Shadid interweaves Middle Eastern history and his own family lore into the story of his brave, poignant quixotic adventure. In the center is the house, and the hilariously funny, bickering local workers he hires for its reconstruction. His foreman, a 76-year-old theatrical diva, says things like “Money. Curse its religion, that son of a whore,” while haggling him for more. His 76-year-old stonemason recites ancient poetry while sledge hammering. His painter is color-blind. His carpenter is “so utterly lacking in punctuality that he measures time in seasons.” As the project nears completion, Shadid receives a water bill listing charges from the six years before he lived there.
He befriends the town’s most heroic man, Dr. Khairalla Mady, a 65-year-old dignified hospital administrator battling cancer. Dr. Khairalla feels betrayed when he’s accused of being an Israeli collaborator and his neighbors don’t defend him. “The closer you get to Beirut, the worse people become,” Dr. Khairalla tells him. “They’re cowards. This is their mentality. They look solely after their own interests.”
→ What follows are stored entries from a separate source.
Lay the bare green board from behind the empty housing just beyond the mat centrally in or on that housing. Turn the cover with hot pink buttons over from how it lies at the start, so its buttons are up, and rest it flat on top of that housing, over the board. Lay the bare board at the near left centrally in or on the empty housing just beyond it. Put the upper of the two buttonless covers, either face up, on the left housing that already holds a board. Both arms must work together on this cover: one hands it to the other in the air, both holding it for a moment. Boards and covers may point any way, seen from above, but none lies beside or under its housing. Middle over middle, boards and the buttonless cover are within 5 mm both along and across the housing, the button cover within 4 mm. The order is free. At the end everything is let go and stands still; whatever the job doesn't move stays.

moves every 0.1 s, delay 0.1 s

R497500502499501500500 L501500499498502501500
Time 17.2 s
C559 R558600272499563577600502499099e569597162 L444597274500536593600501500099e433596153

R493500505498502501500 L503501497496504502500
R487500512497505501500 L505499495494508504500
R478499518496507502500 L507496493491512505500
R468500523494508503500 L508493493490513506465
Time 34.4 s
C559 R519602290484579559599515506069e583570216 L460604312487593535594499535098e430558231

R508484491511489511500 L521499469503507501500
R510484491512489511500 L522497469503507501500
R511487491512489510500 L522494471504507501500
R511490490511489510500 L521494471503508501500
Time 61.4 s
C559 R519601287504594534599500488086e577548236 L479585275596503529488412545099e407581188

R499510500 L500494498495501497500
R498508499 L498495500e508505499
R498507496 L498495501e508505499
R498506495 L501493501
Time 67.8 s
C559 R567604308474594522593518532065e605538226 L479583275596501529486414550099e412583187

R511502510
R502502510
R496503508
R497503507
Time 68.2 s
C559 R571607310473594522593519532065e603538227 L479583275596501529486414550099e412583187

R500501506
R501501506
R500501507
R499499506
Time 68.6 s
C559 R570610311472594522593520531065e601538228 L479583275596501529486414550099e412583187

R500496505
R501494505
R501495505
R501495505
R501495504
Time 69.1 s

Shadid bravely depicts unlikable characters without mercy, twists old clichés into idiosyncratic parables and laces his messy, disjointed yet soulful pages with cynical wisdom. The author clearly found his subject, as if the insanity and volatility of the Middle East mirrored his anxious temperament. It’s unclear how long he was able to live in the house before he lost his life at age forty-three. He left behind his second wife, Nada Bakri, and their son, Malik, in Lebanon, and Laila, his American daughter, to whom the book is dedicated.
A wounded, middle-age asthmatic allergic to horses who chain smokes throughout a hostile, horse-filled country seems hellbent on self-destruction. Yet it’s Shadid’s irrationality and recklessness that makes this book, his last dispatch, so memorable and compelling. As he writes toward the end: “To my family, separated or reunited, Isber’s house makes a statement: Remember the past. Remember Marjayoun. Remember who are you.”